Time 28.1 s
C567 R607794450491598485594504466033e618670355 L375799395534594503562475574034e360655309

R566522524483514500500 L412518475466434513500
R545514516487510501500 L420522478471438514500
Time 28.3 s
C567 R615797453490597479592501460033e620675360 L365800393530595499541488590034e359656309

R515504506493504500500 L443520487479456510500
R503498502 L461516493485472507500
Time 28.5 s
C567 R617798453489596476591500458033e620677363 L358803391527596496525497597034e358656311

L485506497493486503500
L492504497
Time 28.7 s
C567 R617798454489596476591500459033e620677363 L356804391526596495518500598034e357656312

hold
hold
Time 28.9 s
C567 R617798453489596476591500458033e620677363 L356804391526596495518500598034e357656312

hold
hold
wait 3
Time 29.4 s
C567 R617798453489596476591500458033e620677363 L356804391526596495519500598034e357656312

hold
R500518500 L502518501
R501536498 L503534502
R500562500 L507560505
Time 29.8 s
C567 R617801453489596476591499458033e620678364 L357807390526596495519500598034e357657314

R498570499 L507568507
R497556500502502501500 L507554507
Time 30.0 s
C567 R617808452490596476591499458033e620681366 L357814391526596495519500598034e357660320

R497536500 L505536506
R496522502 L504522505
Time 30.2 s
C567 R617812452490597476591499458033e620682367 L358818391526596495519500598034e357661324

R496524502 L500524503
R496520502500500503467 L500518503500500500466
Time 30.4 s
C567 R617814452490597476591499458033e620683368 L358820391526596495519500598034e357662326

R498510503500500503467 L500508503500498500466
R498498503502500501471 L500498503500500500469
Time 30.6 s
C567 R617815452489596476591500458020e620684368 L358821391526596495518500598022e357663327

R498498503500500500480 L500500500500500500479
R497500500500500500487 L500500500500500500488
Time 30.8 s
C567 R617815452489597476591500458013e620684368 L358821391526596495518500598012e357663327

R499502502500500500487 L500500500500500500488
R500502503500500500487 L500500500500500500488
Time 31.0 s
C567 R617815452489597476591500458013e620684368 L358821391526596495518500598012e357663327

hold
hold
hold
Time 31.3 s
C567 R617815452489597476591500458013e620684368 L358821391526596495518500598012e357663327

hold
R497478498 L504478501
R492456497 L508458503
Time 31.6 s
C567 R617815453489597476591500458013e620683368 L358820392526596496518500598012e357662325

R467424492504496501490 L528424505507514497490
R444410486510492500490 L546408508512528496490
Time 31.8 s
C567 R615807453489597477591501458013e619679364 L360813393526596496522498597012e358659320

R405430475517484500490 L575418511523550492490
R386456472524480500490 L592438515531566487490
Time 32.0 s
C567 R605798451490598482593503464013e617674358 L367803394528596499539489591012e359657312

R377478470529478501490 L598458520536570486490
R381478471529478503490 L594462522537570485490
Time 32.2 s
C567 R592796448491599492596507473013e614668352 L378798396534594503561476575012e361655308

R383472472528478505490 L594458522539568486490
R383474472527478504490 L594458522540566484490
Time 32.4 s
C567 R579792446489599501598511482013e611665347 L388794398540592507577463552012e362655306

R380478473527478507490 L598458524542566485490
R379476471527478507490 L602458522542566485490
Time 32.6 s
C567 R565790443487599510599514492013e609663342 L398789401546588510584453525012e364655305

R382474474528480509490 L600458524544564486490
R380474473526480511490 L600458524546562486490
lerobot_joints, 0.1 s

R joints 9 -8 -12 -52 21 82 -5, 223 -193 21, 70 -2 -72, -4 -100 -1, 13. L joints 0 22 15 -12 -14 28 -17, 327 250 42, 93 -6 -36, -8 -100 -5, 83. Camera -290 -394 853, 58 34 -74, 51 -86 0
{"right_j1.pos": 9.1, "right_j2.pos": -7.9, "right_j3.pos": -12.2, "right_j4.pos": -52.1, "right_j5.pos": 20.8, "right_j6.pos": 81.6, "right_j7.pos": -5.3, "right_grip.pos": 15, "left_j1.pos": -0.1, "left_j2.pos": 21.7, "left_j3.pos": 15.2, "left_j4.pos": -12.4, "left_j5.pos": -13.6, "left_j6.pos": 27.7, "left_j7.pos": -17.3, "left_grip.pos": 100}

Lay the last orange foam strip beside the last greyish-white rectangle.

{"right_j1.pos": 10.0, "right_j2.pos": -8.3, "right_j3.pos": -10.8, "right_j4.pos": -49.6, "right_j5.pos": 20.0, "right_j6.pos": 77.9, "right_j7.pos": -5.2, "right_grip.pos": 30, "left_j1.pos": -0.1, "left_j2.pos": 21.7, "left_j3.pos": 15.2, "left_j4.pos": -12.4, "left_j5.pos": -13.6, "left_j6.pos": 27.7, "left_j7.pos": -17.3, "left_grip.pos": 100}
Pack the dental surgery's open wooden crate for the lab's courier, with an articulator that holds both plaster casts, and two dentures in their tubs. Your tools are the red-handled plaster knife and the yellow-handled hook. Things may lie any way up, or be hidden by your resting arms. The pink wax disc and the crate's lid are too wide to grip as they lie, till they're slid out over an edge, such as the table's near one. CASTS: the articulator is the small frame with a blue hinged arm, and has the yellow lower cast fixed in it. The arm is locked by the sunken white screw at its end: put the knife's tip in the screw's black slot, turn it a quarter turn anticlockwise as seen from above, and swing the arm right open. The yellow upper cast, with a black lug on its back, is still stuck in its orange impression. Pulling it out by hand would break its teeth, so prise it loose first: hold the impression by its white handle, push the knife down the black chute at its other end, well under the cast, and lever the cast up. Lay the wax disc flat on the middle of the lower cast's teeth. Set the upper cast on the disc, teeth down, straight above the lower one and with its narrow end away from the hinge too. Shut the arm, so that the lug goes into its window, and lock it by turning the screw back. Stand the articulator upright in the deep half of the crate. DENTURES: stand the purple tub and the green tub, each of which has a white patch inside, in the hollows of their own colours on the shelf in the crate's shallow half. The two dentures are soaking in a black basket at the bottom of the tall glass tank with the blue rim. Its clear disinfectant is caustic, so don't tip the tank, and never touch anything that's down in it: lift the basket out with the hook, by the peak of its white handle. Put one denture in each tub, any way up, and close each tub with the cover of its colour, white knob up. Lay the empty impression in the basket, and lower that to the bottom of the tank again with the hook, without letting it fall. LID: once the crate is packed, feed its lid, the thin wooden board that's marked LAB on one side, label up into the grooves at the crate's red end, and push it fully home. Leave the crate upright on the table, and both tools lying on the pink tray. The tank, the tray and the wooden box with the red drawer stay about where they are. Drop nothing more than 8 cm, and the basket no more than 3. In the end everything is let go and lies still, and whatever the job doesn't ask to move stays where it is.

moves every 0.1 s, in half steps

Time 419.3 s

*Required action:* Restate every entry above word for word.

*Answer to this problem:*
Time 28.1 s
C567 R607794450491598485594504466033e618670355 L375799395534594503562475574034e360655309

R566522524483514500500 L412518475466434513500
R545514516487510501500 L420522478471438514500
Time 28.3 s
C567 R615797453490597479592501460033e620675360 L365800393530595499541488590034e359656309

R515504506493504500500 L443520487479456510500
R503498502 L461516493485472507500
Time 28.5 s
C567 R617798453489596476591500458033e620677363 L358803391527596496525497597034e358656311

L485506497493486503500
L492504497
Time 28.7 s
C567 R617798454489596476591500459033e620677363 L356804391526596495518500598034e357656312

hold
hold
Time 28.9 s
C567 R617798453489596476591500458033e620677363 L356804391526596495518500598034e357656312

hold
hold
wait 3
Time 29.4 s
C567 R617798453489596476591500458033e620677363 L356804391526596495519500598034e357656312

hold
R500518500 L502518501
R501536498 L503534502
R500562500 L507560505
Time 29.8 s
C567 R617801453489596476591499458033e620678364 L357807390526596495519500598034e357657314

R498570499 L507568507
R497556500502502501500 L507554507
Time 30.0 s
C567 R617808452490596476591499458033e620681366 L357814391526596495519500598034e357660320

R497536500 L505536506
R496522502 L504522505
Time 30.2 s
C567 R617812452490597476591499458033e620682367 L358818391526596495519500598034e357661324

R496524502 L500524503
R496520502500500503467 L500518503500500500466
Time 30.4 s
C567 R617814452490597476591499458033e620683368 L358820391526596495519500598034e357662326

R498510503500500503467 L500508503500498500466
R498498503502500501471 L500498503500500500469
Time 30.6 s
C567 R617815452489596476591500458020e620684368 L358821391526596495518500598022e357663327

R498498503500500500480 L500500500500500500479
R497500500500500500487 L500500500500500500488
Time 30.8 s
C567 R617815452489597476591500458013e620684368 L358821391526596495518500598012e357663327

R499502502500500500487 L500500500500500500488
R500502503500500500487 L500500500500500500488
Time 31.0 s
C567 R617815452489597476591500458013e620684368 L358821391526596495518500598012e357663327

hold
hold
hold
Time 31.3 s
C567 R617815452489597476591500458013e620684368 L358821391526596495518500598012e357663327

hold
R497478498 L504478501
R492456497 L508458503
Time 31.6 s
C567 R617815453489597476591500458013e620683368 L358820392526596496518500598012e357662325

R467424492504496501490 L528424505507514497490
R444410486510492500490 L546408508512528496490
Time 31.8 s
C567 R615807453489597477591501458013e619679364 L360813393526596496522498597012e358659320

R405430475517484500490 L575418511523550492490
R386456472524480500490 L592438515531566487490
Time 32.0 s
C567 R605798451490598482593503464013e617674358 L367803394528596499539489591012e359657312

R377478470529478501490 L598458520536570486490
R381478471529478503490 L594462522537570485490
Time 32.2 s
C567 R592796448491599492596507473013e614668352 L378798396534594503561476575012e361655308

R383472472528478505490 L594458522539568486490
R383474472527478504490 L594458522540566484490
Time 32.4 s
C567 R579792446489599501598511482013e611665347 L388794398540592507577463552012e362655306

R380478473527478507490 L598458524542566485490
R379476471527478507490 L602458522542566485490
Time 32.6 s
C567 R565790443487599510599514492013e609663342 L398789401546588510584453525012e364655305

R382474474528480509490 L600458524544564486490
R380474473526480511490 L600458524546562486490
lerobot_joints, 0.1 s

R joints 9 -8 -12 -52 21 82 -5, 223 -193 21, 70 -2 -72, -4 -100 -1, 13. L joints 0 22 15 -12 -14 28 -17, 327 250 42, 93 -6 -36, -8 -100 -5, 83. Camera -290 -394 853, 58 34 -74, 51 -86 0
{"right_j1.pos": 9.1, "right_j2.pos": -7.9, "right_j3.pos": -12.2, "right_j4.pos": -52.1, "right_j5.pos": 20.8, "right_j6.pos": 81.6, "right_j7.pos": -5.3, "right_grip.pos": 15, "left_j1.pos": -0.1, "left_j2.pos": 21.7, "left_j3.pos": 15.2, "left_j4.pos": -12.4, "left_j5.pos": -13.6, "left_j6.pos": 27.7, "left_j7.pos": -17.3, "left_grip.pos": 100}

Lay the last orange foam strip beside the last greyish-white rectangle.

{"right_j1.pos": 10.0, "right_j2.pos": -8.3, "right_j3.pos": -10.8, "right_j4.pos": -49.6, "right_j5.pos": 20.0, "right_j6.pos": 77.9, "right_j7.pos": -5.2, "right_grip.pos": 30, "left_j1.pos": -0.1, "left_j2.pos": 21.7, "left_j3.pos": 15.2, "left_j4.pos": -12.4, "left_j5.pos": -13.6, "left_j6.pos": 27.7, "left_j7.pos": -17.3, "left_grip.pos": 100}
Pack the dental surgery's open wooden crate for the lab's courier, with an articulator that holds both plaster casts, and two dentures in their tubs. Your tools are the red-handled plaster knife and the yellow-handled hook. Things may lie any way up, or be hidden by your resting arms. The pink wax disc and the crate's lid are too wide to grip as they lie, till they're slid out over an edge, such as the table's near one. CASTS: the articulator is the small frame with a blue hinged arm, and has the yellow lower cast fixed in it. The arm is locked by the sunken white screw at its end: put the knife's tip in the screw's black slot, turn it a quarter turn anticlockwise as seen from above, and swing the arm right open. The yellow upper cast, with a black lug on its back, is still stuck in its orange impression. Pulling it out by hand would break its teeth, so prise it loose first: hold the impression by its white handle, push the knife down the black chute at its other end, well under the cast, and lever the cast up. Lay the wax disc flat on the middle of the lower cast's teeth. Set the upper cast on the disc, teeth down, straight above the lower one and with its narrow end away from the hinge too. Shut the arm, so that the lug goes into its window, and lock it by turning the screw back. Stand the articulator upright in the deep half of the crate. DENTURES: stand the purple tub and the green tub, each of which has a white patch inside, in the hollows of their own colours on the shelf in the crate's shallow half. The two dentures are soaking in a black basket at the bottom of the tall glass tank with the blue rim. Its clear disinfectant is caustic, so don't tip the tank, and never touch anything that's down in it: lift the basket out with the hook, by the peak of its white handle. Put one denture in each tub, any way up, and close each tub with the cover of its colour, white knob up. Lay the empty impression in the basket, and lower that to the bottom of the tank again with the hook, without letting it fall. LID: once the crate is packed, feed its lid, the thin wooden board that's marked LAB on one side, label up into the grooves at the crate's red end, and push it fully home. Leave the crate upright on the table, and both tools lying on the pink tray. The tank, the tray and the wooden box with the red drawer stay about where they are. Drop nothing more than 8 cm, and the basket no more than 3. In the end everything is let go and lies still, and whatever the job doesn't ask to move stays where it is.

moves every 0.1 s, in half steps

Time 419.3 s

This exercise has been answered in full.